Agroalimentar Evento realizado

Tradição, genuinidade e sabor superior: o Fumeiro de Montalegre

A Associação de Produtores de Fumeiro da Terra Fria Barrosã (PFTF) foi fundada em agosto de 2001, fruto da necessidade de organizar o setor da transformação agroalimentar de Montalegre, especialmente o fabrico de fumeiro tradicional do concelho. É uma Associação sem fins lucrativos e tem como missão defender, representar, formar e informar os seus sócios nos seus aspetos técnicos, socioecónomicos, legais e sociais. Tem como objetivo a constituição de uma fileira produtiva robusta de fumeiro e outros produtos locais, assente nos agricultores e empresários agrícolas locais, que permita o aumento da cadeia de valor associada a estes produtos de qualidade com Indicação Geográfica Protegida. É entidade parceira na organização da Feira do Fumeiro e Presunto de Montalegre com o Município de Montalegre.
Os produtores associados são sobretudo agricultores que praticam uma agricultura de subsistência de pequena dimensão e que têm como principal fonte de receita a bovinicultura e pequenos ruminantes de carne em sistema tradicional extensivo, com pequenos efetivos e baixos encabeçamentos, praticando ainda o cultivo de cereais de inverno, milho, batata outras hortícolas sobretudo para a alimentação de ruminantes e suínos em engorda em pequenas áreas da exploração. Relativamente à fileira do Fumeiro de Montalegre, neste momento esta atividade é considerada como uma fonte secundária de rendimento do agregado familiar, embora esteja a ganhar importância de ano para ano.

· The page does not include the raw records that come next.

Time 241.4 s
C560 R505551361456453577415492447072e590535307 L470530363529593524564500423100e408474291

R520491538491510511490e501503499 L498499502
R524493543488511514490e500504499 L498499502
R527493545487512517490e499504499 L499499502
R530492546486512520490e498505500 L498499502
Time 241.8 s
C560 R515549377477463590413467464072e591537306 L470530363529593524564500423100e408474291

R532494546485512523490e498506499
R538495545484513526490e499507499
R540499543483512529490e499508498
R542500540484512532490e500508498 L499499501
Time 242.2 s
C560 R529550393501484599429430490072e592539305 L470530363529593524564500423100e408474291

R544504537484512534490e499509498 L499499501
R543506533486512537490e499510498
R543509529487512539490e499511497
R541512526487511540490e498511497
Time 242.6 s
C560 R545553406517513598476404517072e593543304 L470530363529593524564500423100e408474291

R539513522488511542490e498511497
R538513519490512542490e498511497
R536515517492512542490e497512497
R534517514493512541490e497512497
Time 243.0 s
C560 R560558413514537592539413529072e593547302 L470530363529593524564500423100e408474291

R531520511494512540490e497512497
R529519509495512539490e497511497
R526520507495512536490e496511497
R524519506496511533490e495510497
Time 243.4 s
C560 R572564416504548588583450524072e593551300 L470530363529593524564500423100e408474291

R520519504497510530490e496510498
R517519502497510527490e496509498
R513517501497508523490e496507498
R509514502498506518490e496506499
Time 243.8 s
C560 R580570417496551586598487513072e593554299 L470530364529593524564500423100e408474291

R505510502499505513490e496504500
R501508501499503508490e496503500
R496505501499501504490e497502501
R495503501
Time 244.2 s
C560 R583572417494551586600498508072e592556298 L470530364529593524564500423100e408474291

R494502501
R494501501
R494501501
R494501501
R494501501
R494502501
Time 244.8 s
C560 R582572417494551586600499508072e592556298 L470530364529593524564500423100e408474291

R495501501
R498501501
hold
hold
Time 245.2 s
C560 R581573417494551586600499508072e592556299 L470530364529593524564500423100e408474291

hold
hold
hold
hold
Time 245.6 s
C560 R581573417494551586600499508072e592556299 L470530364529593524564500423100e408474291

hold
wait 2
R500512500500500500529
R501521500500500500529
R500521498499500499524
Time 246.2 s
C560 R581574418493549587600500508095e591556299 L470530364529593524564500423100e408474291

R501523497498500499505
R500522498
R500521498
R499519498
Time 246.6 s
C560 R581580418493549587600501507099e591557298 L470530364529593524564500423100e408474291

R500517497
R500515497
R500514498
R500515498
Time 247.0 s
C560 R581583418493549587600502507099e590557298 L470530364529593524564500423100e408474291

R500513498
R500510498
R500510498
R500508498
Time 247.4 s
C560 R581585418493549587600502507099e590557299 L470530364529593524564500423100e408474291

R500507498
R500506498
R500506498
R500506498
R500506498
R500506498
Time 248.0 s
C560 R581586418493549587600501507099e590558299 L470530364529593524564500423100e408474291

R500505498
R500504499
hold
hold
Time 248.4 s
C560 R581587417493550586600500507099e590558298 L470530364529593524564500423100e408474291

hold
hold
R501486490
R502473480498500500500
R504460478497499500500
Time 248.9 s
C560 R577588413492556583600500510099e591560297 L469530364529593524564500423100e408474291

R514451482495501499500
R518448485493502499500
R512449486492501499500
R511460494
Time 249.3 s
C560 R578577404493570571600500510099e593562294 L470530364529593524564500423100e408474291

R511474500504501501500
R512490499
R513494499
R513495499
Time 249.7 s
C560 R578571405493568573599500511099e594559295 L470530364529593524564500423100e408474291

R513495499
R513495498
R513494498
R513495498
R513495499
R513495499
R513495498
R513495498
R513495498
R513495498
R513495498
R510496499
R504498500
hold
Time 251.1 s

São explorações que em termos médios produzem cerca de 15 a 20 suínos por ano com vista à sua transformação em fumeiro tradicional característico de Barroso, comercializado quase totalmente diretamente ao consumidor final, na Feira do Fumeiro e Presunto de Montalegre e noutros eventos similares em concelhos limítrofes. São produções e unidades de fabrico de pequena dimensão, estabelecimentos licenciados ao abrigo do SIR – Sistema de Indústria Responsável, utilizando matérias-primas locais e o saber fazer ancestral / artesanal.
Não é fácil quantificar com exatidão os valores económicos que traduzem esta atividade, mas tendo em conta que Montalegre é um território de base rural, mas com solos de montanha pobres e declivosos, baixa SAU – Superfície Agrícola Utilizável, clima agreste com temperaturas muito frias no inverno, fatores que de forma geral condicionam muito as atividades económicas, resta aproveitar a qualidade ambiental do território como por exemplo a ausência de poluição do ar, do solo e das linhas de água, o Parque Nacional da Peneda do Gerês onde Montalegre também se insere. Todos estes fatores limitam a diversidade de atividades económicas principalmente no setor primário, mas por outro lado conferem uma qualidade sem igual aos produtos locais onde o Fumeiro assume destaque. A comercialização do fumeiro de Montalegre tem sido concretizada através de cadeias curtas diretamente ao consumidor final, e tem assumido um papel importantíssimo para a dinamização de outros negócios, sobretudo a oferta turística do concelho.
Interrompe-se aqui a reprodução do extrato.